The school is an active member of University Network of the European Capitals of Culture (UNeECC) and has been admitted as a member in the AACSB International, the Association to Advance Collegiate Schools of Business, which unites the leading higher educational institutions of business, in EURASHE - European Association of Institutions of Higher Education and ELFA, European Law Faculties Association. In addition, Turība University offers students an opportunity to study in more than 120 partner universities as part of ERASMUS + study mobility program.

==Notable alumni==
Notable alumni include:
- Ilona Marhele, women's marathon runner, participant of the 2016 Summer Olympics;
- Ilona Jurševska former Minister of Welfare of Latvia, Member of the Saeima.

===Honorary fellows===
Since 2015, the university has awarded honorary degrees (honoris causa) to notable individuals as part of their Annual Award “Freedom. Susceptibility. Competence.” ceremony.
The title of honorary confirms Turība University's recognition to person's merits which are for society and university's benefits, and it does not give any material or financial benefits. The title of honorary (honoris causa) is granted for life. The title of honorary can be withdrawn due to very serious reasons by a decision of the Constituent Assembly of Turība University.

Doctor honoris causa, Dr.h.c: Vaira Vīķe-Freiberga (Sixth President of Latvia and the first female President of Latvia. Currently serves as the president of Club of Madrid, the world's largest forum of former Heads of State and Government), the Latvian academician, physics chemist, science historian Jānis Stradiņš.

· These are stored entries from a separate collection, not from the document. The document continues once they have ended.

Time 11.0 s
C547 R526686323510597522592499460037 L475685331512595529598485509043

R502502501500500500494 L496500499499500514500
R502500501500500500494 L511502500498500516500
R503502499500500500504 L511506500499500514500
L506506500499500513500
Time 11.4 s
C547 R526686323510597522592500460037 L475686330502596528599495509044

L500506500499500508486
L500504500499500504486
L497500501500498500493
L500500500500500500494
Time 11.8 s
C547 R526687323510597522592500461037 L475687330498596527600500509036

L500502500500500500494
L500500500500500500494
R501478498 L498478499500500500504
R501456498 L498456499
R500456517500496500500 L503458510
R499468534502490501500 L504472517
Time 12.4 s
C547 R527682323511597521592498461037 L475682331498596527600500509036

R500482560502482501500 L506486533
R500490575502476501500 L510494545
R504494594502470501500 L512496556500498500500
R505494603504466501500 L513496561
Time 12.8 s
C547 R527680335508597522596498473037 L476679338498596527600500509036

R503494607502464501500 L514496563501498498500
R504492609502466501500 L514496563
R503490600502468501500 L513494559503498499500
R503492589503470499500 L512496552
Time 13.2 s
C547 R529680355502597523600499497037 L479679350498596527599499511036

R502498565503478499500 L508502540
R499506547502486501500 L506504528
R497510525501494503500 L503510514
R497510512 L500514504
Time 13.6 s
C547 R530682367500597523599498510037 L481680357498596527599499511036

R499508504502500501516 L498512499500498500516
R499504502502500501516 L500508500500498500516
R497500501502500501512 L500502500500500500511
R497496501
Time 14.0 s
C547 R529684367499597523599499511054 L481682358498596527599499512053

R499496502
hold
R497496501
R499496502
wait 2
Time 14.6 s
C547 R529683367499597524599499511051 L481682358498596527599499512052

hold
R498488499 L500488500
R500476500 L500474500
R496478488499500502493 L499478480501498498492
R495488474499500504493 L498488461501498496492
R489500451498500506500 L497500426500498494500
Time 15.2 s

Professor honoris causa, Prof.h.c: Guntis Zemītis (Professor of Turība University), Aivars Endziņš, chairman of the Commission of development of legal environment of President, the member of Council of Europe Commission for Democracy through Law, Venice Commission, and the professor of Turība University.

Notable alumnus/alumna honoris causa like: Ināra Pētersone (former director general of Latvian Revenues and Customs Authority), Mārcis Liors Skadmanis founder of World NGO Day - 27 February, for NGOs worldwide, Edgars Štelmahers (Chairman of SIA „New Rosme”), Guna Paidere, the main state notary of the Register of Enterprises of Latvia.